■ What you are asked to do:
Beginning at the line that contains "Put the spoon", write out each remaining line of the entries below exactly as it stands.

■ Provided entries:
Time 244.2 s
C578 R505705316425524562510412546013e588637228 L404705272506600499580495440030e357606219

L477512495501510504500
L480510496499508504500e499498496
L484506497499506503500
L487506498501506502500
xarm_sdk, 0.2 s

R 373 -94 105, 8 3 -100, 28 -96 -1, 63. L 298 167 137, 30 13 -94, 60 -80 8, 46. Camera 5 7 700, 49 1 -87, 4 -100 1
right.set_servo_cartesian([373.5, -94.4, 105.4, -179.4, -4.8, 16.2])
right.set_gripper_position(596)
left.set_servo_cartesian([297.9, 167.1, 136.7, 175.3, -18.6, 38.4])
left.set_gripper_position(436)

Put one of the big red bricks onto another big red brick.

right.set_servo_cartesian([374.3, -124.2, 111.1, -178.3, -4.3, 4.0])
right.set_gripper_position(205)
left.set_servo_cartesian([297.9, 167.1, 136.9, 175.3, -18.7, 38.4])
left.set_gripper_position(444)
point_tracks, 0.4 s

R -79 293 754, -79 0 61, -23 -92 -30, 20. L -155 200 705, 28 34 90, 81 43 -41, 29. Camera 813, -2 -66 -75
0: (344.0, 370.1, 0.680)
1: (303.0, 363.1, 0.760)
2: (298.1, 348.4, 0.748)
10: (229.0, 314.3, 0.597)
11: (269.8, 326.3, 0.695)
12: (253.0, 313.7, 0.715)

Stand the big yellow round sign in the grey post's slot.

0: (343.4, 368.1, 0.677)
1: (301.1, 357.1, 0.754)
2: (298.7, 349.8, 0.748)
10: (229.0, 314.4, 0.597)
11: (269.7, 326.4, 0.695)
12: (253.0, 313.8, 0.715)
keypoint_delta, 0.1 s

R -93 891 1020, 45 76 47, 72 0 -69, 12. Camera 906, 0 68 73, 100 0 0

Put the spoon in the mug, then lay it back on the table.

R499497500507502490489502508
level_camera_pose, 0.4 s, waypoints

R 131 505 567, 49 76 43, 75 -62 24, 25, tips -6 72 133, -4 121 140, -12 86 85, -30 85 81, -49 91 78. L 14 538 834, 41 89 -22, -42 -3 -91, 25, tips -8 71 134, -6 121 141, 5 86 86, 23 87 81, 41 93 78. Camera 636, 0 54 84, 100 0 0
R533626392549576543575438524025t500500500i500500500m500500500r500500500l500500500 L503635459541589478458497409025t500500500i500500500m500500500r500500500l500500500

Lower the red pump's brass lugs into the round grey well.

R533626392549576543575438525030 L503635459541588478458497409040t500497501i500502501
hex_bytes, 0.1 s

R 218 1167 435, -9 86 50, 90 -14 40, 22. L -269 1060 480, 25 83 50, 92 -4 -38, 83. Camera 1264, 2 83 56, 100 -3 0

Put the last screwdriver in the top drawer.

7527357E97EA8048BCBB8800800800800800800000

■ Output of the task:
Put the spoon in the mug, then lay it back on the table.

R499497500507502490489502508
level_camera_pose, 0.4 s, waypoints

R 131 505 567, 49 76 43, 75 -62 24, 25, tips -6 72 133, -4 121 140, -12 86 85, -30 85 81, -49 91 78. L 14 538 834, 41 89 -22, -42 -3 -91, 25, tips -8 71 134, -6 121 141, 5 86 86, 23 87 81, 41 93 78. Camera 636, 0 54 84, 100 0 0
R533626392549576543575438524025t500500500i500500500m500500500r500500500l500500500 L503635459541589478458497409025t500500500i500500500m500500500r500500500l500500500

Lower the red pump's brass lugs into the round grey well.

R533626392549576543575438525030 L503635459541588478458497409040t500497501i500502501
hex_bytes, 0.1 s

R 218 1167 435, -9 86 50, 90 -14 40, 22. L -269 1060 480, 25 83 50, 92 -4 -38, 83. Camera 1264, 2 83 56, 100 -3 0

Put the last screwdriver in the top drawer.

7527357E97EA8048BCBB8800800800800800800000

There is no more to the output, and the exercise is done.